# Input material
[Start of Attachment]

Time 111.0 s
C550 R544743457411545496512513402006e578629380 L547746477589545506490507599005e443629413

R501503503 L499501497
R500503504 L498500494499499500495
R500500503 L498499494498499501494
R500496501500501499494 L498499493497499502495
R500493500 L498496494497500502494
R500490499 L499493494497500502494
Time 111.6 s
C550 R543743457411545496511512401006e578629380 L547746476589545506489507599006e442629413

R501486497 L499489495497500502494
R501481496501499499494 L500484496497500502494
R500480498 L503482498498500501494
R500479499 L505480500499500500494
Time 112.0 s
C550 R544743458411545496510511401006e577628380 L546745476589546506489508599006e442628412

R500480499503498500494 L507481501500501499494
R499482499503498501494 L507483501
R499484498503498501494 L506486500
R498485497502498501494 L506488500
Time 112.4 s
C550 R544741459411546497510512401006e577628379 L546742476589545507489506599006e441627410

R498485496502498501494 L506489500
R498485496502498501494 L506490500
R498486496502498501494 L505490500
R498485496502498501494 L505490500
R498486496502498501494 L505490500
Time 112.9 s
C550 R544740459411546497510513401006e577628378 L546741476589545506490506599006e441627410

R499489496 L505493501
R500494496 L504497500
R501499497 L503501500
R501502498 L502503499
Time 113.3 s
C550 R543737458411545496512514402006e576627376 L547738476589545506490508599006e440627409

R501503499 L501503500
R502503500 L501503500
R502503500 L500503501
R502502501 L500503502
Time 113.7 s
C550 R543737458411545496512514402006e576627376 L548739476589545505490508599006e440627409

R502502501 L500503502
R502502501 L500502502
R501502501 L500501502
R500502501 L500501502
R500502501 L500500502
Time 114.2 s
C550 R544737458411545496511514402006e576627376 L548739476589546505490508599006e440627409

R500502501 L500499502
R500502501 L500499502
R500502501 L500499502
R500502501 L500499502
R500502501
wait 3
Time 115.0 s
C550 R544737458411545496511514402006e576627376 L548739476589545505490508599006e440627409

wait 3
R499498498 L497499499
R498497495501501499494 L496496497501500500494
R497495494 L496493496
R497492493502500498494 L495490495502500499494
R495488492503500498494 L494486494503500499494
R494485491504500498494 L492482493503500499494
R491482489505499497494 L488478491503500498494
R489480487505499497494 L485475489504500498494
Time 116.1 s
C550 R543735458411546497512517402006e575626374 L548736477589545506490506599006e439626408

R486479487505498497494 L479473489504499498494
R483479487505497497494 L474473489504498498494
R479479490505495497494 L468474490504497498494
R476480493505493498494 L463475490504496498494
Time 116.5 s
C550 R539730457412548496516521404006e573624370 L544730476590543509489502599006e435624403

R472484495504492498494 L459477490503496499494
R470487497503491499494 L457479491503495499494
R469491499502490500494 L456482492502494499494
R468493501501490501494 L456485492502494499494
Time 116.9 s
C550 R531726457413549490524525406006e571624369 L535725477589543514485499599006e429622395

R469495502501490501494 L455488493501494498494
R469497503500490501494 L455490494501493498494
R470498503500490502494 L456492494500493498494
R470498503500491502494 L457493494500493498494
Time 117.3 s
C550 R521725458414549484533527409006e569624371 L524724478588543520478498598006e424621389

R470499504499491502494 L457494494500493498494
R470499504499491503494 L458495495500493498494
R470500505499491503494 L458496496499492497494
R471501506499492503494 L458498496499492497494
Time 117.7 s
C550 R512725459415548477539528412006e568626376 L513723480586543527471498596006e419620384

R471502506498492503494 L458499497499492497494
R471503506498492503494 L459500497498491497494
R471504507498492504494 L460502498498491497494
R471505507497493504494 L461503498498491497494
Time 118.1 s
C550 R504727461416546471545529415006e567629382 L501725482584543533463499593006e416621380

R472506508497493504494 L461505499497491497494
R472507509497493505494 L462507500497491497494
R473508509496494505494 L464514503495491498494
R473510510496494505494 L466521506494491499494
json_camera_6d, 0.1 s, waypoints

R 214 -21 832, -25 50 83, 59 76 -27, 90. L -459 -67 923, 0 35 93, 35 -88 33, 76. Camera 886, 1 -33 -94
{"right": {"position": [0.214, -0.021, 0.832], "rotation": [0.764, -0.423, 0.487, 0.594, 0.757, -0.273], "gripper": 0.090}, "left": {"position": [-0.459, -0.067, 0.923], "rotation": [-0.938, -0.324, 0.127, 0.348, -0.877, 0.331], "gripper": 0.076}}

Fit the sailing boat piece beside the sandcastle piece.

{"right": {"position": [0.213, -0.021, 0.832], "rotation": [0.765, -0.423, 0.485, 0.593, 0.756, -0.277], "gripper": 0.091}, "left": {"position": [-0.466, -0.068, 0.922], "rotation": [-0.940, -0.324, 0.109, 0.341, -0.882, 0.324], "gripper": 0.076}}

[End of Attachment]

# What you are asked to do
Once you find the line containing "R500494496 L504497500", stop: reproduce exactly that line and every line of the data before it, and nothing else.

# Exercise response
Time 111.0 s
C550 R544743457411545496512513402006e578629380 L547746477589545506490507599005e443629413

R501503503 L499501497
R500503504 L498500494499499500495
R500500503 L498499494498499501494
R500496501500501499494 L498499493497499502495
R500493500 L498496494497500502494
R500490499 L499493494497500502494
Time 111.6 s
C550 R543743457411545496511512401006e578629380 L547746476589545506489507599006e442629413

R501486497 L499489495497500502494
R501481496501499499494 L500484496497500502494
R500480498 L503482498498500501494
R500479499 L505480500499500500494
Time 112.0 s
C550 R544743458411545496510511401006e577628380 L546745476589546506489508599006e442628412

R500480499503498500494 L507481501500501499494
R499482499503498501494 L507483501
R499484498503498501494 L506486500
R498485497502498501494 L506488500
Time 112.4 s
C550 R544741459411546497510512401006e577628379 L546742476589545507489506599006e441627410

R498485496502498501494 L506489500
R498485496502498501494 L506490500
R498486496502498501494 L505490500
R498485496502498501494 L505490500
R498486496502498501494 L505490500
Time 112.9 s
C550 R544740459411546497510513401006e577628378 L546741476589545506490506599006e441627410

R499489496 L505493501
R500494496 L504497500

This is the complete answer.